Lindner S E, Johnson S M, Brown C E, Wang L D
Department of Immuno-Oncology, Beckham Research Institute, City of Hope National Medical Center, Duarte, CA, USA.
Department of Hematology and Hematopoietic Cell Transplantation, Beckham Research Institute, City of Hope National Medical Center, Duarte, CA, USA.
Sci Adv. 2020 May 20;6(21):eaaz3223. doi: 10.1126/sciadv.aaz3223. eCollection 2020 May.

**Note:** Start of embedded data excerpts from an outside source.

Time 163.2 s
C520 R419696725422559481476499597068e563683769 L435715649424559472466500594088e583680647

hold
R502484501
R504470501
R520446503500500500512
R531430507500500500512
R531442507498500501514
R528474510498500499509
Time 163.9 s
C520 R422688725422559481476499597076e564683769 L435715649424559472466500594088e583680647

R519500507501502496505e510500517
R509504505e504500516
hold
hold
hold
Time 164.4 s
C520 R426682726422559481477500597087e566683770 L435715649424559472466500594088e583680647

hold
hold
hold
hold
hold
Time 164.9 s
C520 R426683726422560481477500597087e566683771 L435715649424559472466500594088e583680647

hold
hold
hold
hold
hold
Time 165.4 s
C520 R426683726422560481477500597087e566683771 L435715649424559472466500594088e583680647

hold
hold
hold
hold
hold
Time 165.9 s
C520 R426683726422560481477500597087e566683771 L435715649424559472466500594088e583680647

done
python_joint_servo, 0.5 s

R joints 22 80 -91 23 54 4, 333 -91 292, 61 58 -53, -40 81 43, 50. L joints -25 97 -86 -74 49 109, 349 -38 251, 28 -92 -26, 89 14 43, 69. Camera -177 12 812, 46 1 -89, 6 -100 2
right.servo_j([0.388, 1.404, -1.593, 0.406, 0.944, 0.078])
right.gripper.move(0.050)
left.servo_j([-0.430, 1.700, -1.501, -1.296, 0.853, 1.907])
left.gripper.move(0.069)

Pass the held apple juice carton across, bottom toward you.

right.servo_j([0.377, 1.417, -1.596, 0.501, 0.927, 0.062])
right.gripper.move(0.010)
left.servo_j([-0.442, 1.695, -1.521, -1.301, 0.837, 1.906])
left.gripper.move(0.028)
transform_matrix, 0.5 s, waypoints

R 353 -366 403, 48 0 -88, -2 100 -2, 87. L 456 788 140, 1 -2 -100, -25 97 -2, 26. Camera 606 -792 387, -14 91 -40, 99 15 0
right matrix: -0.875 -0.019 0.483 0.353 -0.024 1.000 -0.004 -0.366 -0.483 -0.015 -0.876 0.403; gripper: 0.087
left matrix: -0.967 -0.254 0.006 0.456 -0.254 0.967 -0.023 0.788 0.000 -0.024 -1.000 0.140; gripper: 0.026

Chimeric antigen receptor (CAR) T cell therapy has transformed the care of refractory B cell malignancies and holds tremendous promise for many aggressive tumors. Despite overwhelming scientific, clinical, and public interest in this rapidly expanding field, fundamental inquiries into CAR T cell mechanistic functioning are still in their infancy. Because CAR T cells are manufactured from donor T lymphocytes, and because CARs incorporate well-characterized T cell signaling components, it has largely been assumed that CARs signal analogously to canonical T cell receptors (TCRs). However, recent studies demonstrate that many aspects of CAR signaling are unique, distinct from endogenous TCR signaling, and potentially even distinct among various CAR constructs. Thus, rigorous and comprehensive proteomic investigations are required for rational engineering of improved CARs. Here, we review what is known about proximal CAR signaling in T cells, compare it to conventional TCR signaling, and outline unmet challenges to improving CAR T cell therapy.
嵌合抗原受体(CAR)T细胞疗法已经改变了难治性B细胞恶性肿瘤的治疗方式,并为许多侵袭性肿瘤带来了巨大希望。尽管科学界、临床界和公众对这个迅速发展的领域有着浓厚的兴趣,但对CAR T细胞机制功能的基本探究仍处于起步阶段。由于CAR T细胞是由供体T淋巴细胞制造的,并且由于CAR包含了特征明确的T细胞信号成分,人们很大程度上认为CAR的信号传导与经典T细胞受体(TCR)类似。然而,最近的研究表明,CAR信号传导的许多方面是独特的,不同于内源性TCR信号传导,甚至在各种CAR构建体之间也可能有所不同。因此,需要进行严格而全面的蛋白质组学研究,以合理设计出改进的CAR。在这里,我们回顾了关于T细胞中近端CAR信号传导的已知情况,将其与传统TCR信号传导进行比较,并概述了改善CAR T细胞疗法尚未解决的挑战。